SpaceX wants to raise $75 billion on public markets, and it wants a historically large share to come from people who have never bought an IPO in their lives.

At a Monday night meeting with 21 underwriting banks, Chief Financial Officer Bret Johnsen laid out the plan: the rocket maker will earmark up to 30 percent of its offering for retail investors — ordinary individuals trading from brokerage accounts — according to two people familiar with the discussion. That is roughly six times the typical retail allocation of 5 to 10 percent.

“Retail is going to be a critical part of this and a bigger part than any IPO in history,” Johnsen told the group, according to the sources. The large retail component is by design, he said, because “those are folks that have been incredibly supportive of us and of Elon for a long time, and we want to make sure that we recognize that.”

The Scale

The target valuation: up to $1.75 trillion. The timeline: a roadshow the week of June 8, a public prospectus in late May, and a major event for 1,500 retail investors on June 11. Everyday buyers in the US, UK, EU, Australia, Canada, Japan, and South Korea would all be eligible to participate.

If those figures hold, this would be the largest initial public offering on record — well beyond Saudi Aramco’s $29.4 billion flotation in 2019. Morgan Stanley, Bank of America, Citigroup, JP Morgan, and Goldman Sachs are leading the deal as active bookrunners, with 16 other banks filling institutional, retail, and international roles.

One lead underwriter told the full syndicate that retail demand and allocation will be something bankers have “never seen before.”

From $800 Billion to $1.75 Trillion in Five Months

SpaceX was valued at approximately $800 billion as recently as December 2025, based on a secondary share sale. In February, it merged with Musk’s AI startup xAI — developer of the Grok chatbot — in an all-stock deal valuing the combined entity at $1.25 trillion. The IPO target of $1.75 trillion represents a further 40 percent premium.

What justifies the climb? Shay Boloor, chief market strategist at Futurum Equities, points to one business. “Starlink is the only reason this valuation is defensible,” Boloor told Reuters. The satellite internet division counts 9 million subscribers, defense contracts, and its own data network. “This is going to be the recurring revenue engine.”

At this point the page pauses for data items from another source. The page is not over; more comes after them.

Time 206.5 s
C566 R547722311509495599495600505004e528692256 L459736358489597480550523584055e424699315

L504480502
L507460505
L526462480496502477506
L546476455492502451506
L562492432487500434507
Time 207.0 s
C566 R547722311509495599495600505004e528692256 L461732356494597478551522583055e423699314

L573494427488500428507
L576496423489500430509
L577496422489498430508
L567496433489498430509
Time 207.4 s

SpaceX generated roughly $8 billion in profit on $15 billion to $16 billion in revenue last year, Reuters reported in January, citing people familiar with the matter. At a $1.75 trillion valuation, investors would be paying over 100 times revenue — a multiple that makes even richly priced technology stocks look modest.

‘The Juice Has Been Squeezed’

Not everyone is sold. Bryn Talkington, managing partner at Requisite Capital Management, told CNBC the value is already baked in.

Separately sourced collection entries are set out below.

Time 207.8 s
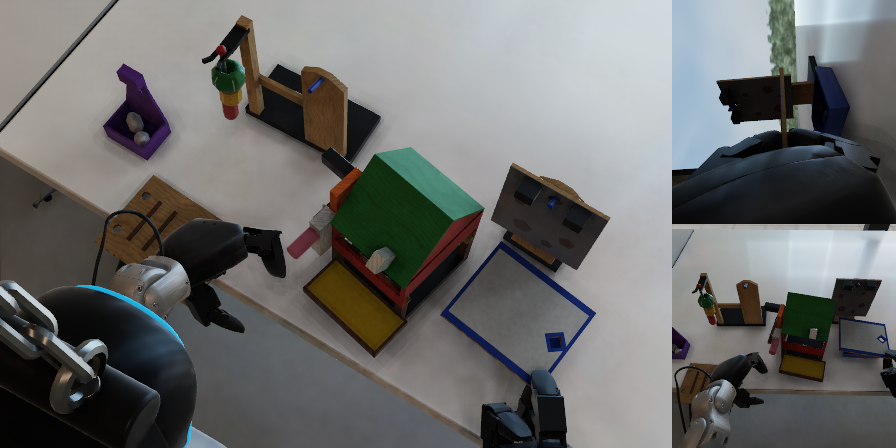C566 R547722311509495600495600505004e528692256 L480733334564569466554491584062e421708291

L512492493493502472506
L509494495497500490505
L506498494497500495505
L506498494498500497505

“So much is priced in with a company that’s doing $16 billion in revenue at a $2 trillion market cap,” Talkington said. “It just makes no sense to me.” She described the offering as one where “the juice has been squeezed from this orange.”

Stephen Weiss, chief investment officer at Short Hills Capital Partners, raised a similar objection. “How much return can you generate off a $2 trillion company?” he said. “It’s got to go to $3 trillion… it’s ridiculous for one of the largest companies in the world on that revenue base.”

The Muskonomy Problem

Investors will also have to reckon with the man running the show. Musk simultaneously oversees Tesla — the world’s most valuable automaker — along with Neuralink and The Boring Company. He folded social media platform X into xAI last year, giving the AI startup access to its data and distribution. Tesla has invested more than $2 billion in xAI, and Musk announced last month that Tesla, xAI, and SpaceX would collaborate on a chipmaking initiative called Terafab.

A likely dual-class share structure would let Musk retain firm control even after the dilution of a public offering, according to Minmo Gahng, assistant professor of finance at Cornell University. The message to shareholders: you can buy in, but Musk stays in charge.

Angelo Bochanis of Renaissance Capital put the valuation question plainly: “Like with Tesla, SpaceX’s valuation could very much fluctuate wildly based off how much the public believes in Musk’s vision.”

The Opening Argument

SpaceX has scheduled an analyst day for April 21, an optional visit to xAI’s “Macrohard” data center in Memphis on April 23, and a virtual session on financial models on May 4. The company has also sought permission to launch up to 1 million solar-powered satellites as orbital data centers — computing infrastructure in space, far beyond anything currently deployed.

The IPO pitch practically writes itself: rockets, satellites, artificial intelligence, Mars colonization, humanity’s return to the moon. The company has real revenue, real profit, and a genuine technological lead. The question is whether $1.75 trillion prices in what SpaceX has built — or what investors hope Musk will dream up next.

Twenty-one banks will spend the next two months making the case. Whether the retail investors lining up for shares are getting in on the ground floor or arriving after the elevator has already climbed 40 floors is a question the prospectus will not answer.